Manufacturers who charge the same price for the sale of both ‘on-label’ and off-label products have a definite role in this process; but given the panoply of different uses, different patient groups and other ways in which prescriptions can be categorised as off-label, we should impose certain hurdles, and only above a certain frequency, for manufacturers to become involved. Properly conducted trials cost money, lots of money; even if it is not clear who would pay for recording the results of individual examples of off-label use, beyond a certain scale, manufacturers should step in to conduct this analysis. Patients, and indeed our wider healthcare systems demand nothing less. But the information gathering must start in the doctor’s surgery, since that is where the off-label prescription decisions are first made.

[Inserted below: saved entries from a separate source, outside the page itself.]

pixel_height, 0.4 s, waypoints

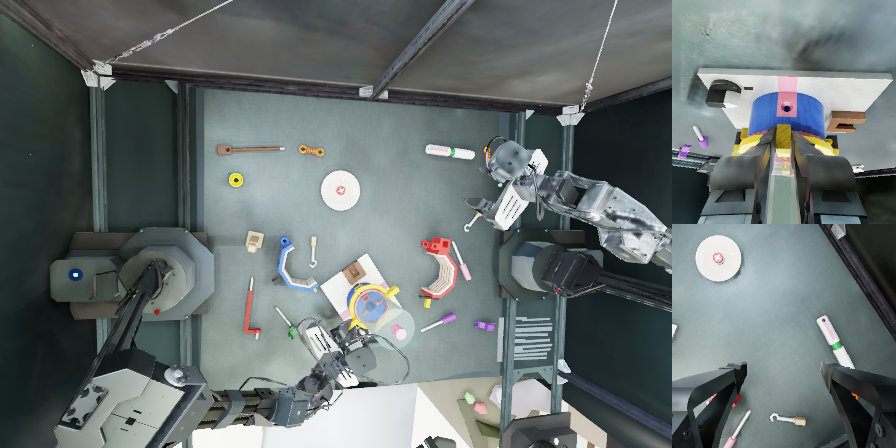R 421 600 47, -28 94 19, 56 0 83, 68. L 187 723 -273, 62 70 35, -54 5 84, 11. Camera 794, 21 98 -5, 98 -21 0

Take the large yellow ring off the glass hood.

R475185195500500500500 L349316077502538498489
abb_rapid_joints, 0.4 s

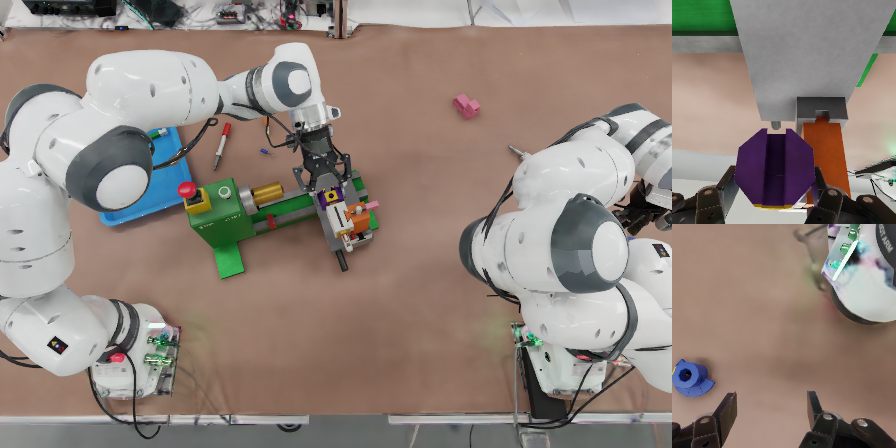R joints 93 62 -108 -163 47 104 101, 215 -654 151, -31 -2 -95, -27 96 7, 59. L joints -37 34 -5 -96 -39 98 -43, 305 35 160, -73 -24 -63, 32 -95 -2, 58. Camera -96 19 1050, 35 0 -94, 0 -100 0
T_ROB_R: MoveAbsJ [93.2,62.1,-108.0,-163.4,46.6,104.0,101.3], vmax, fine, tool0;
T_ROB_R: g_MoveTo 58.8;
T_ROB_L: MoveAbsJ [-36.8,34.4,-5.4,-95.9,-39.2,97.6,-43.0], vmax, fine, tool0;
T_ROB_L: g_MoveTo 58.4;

It is in the prescriber’s mind to use a drug that has been examined and approved for one purpose for another purpose, and yet the essential scientific nature of this enquiry is somehow lost in translation. Two arguments are posed against this precept, the first being that some off-label prescriptions are near enough to on-label, or otherwise so widely used that there is no dispute about their medical and scientific basis. There may be rare examples of this, but we should not read too much into them. A recent study looked at 363 articles in New England Journal of Medicine, in particular looking at medical reversals, situations in which new studies contradict current practice. The study only found a minority (38%) of current practices were affirmed by this analysis, with 40% (146) of these practices shown to be ineffective, and a further 22% where the evidence was inconclusive. This tells us the danger of accepting arguments about ‘standard of care’ without formal proof, and of course leaves unaddressed the majority of off-label prescription for which there is little or no scientific support.

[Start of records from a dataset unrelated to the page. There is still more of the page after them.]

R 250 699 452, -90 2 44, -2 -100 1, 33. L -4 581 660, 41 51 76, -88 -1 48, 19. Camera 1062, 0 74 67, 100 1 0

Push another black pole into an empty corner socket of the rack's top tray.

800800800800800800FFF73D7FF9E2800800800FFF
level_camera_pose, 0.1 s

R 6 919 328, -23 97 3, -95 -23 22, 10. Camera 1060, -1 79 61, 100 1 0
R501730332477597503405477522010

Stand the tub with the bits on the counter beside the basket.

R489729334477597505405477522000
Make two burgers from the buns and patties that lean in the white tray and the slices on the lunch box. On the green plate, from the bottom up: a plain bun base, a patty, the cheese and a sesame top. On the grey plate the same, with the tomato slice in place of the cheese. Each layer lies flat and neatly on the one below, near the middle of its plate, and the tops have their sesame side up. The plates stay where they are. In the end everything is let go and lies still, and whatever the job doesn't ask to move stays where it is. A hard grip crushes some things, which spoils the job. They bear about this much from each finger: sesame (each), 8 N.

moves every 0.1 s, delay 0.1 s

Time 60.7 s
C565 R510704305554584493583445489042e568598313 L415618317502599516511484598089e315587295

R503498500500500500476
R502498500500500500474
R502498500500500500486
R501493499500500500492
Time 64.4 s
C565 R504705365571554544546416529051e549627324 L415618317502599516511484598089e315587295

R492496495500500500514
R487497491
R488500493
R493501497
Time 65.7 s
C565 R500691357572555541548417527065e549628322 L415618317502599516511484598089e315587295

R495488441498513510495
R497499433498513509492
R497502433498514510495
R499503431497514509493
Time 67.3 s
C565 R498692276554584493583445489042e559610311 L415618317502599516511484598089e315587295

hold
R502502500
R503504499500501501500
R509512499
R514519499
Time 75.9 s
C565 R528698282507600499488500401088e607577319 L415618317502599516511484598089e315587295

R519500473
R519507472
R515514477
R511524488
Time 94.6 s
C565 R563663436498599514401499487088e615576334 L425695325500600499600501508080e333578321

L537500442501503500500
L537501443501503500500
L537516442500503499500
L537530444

The second argument used against the equivalence of off-label prescription and scientific enquiry is a legal one. Somehow, legal obstacles are placed in the way of the definition of this experiment as a ‘trial’; somehow, we have accepted the idea of off-label medicine as so much the right of the prescriber to prescribe, of ‘Doctor knows best’, that it is legally construed as ‘not a trial’. Yet, even if evidence exists in support of a particular example of off-label use, and even if (a big question) the prescriber is fully familiar with the scientific landscape, it has by definition not met the rigid hurdles of regulatory review that patients expect: the balance of safety and efficacy, of risk and reward, has not been made — the very best we can say is that the ‘trial’ is to be ‘confirmatory’.
Suddenly we are confronted with an essential conundrum: how can we pursue evidence-based medicine while ignoring the outcome from such hypothesis-driven forms of behaviour? It is time for the All-Trials movement to shine a light on this somewhat dimly lit corner of medical practice, so that future generations can be enlightened by present day practice.